Он старался всегда вернуться еще до восхода солнца, и в деревне говорили, что он посещает «ресторан, в котором подают не только еду». И действительно, по возвращении от него пахло вином и женщинами, и эти запахи доводили до хрипоты его канареек, смущали жителей деревни и привлекали бродячих собак с окрестных полей. В правлении уже знали, что лучше оставить его в темноте и одиночестве еще на день, чтобы дать выветриться вину, усталости и запахам, прежде чем взвалить на него новую работу.

В ту ночь Малах фон Шлоф миновал постель Якова, и в предрассветной тишине он вдруг услышал мерное постукивание двигателя пикапа, возвращавшего домой своего хозяина, и тут же бросился к окну. Тусклые оранжевые огни передних фар весело приплясывали, вычерчивая прыгающие по полю хмельные круги, и Якова охватило сильное волнение.

«Куда ты смотришь в такое время?» — пробормотала Ривка с кровати.
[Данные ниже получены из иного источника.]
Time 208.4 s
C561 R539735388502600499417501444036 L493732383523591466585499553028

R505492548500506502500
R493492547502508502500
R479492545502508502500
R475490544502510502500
— Весной тысяча девятьсот тридцать первого это было, — сказал он. — В ту ночь я уже не заснул, а наутро приехала Юдит. Я хорошо помню тот день. У нас с Ривкой был тогда небольшой инкубатор на керосине, на триста цыплят сразу, очень много по тем временам, и несколько несушек для домашних нужд, и три коровы, а еще мы имели апельсиновый сад, где был также ряд грейпфрутовых деревьев и ряд королевских орехов, — тогда еще не было этой моды на пеканы[29], — и еще два ряда яблонь и груш, и маленький виноградник. Я помню, как это было. Мы как раз работали с Ривкой в саду, пололи и срезали сухие ветки, которые умерли за зиму, и вдруг телега Рабиновича появилась среди полей, и, как раз когда я поднял голову, я вдруг увидел ее. Так спроси меня сейчас, почему я влюбился в нее, а ну, спроси, Зейде, спроси, не бойся. Почему я влюбился в твою маму, ты спрашиваешь? Так я скажу тебе точно, как это получилось, Зейде, а уж ты поймешь, что поймешь. Я случайно вытирал себе лоб, — вот так, рукой, вот таким движением, видишь? — и в конце движения руки случайно поднял голову и тогда увидел ее. Будто моя рука открыла мне окно. Эта телега ехала, словно лодка плыла среди хризантем, и как раз в эту минуту совсем случайно открылся просвет в облаках и выглянуло солнце. Я все время говорю «случайно», но если столько всего происходит случайно в одном месте и в одно время, это значит, что в этом есть какой-то план и прячется какая-то ловушка, вроде тех, знаешь, которые ставят на птиц. Такая ловушка, Зейде, она устроена очень просто, но если случайно там есть ящик, и случайно веревочка, и случайно пружинка, и случайно дверца, и кто-то положил там внутри несколько зерен, тоже случайно, так все это вместе уже не может быть случайно, это значит, что птицу кто-то хотел словить совершенно нарочно.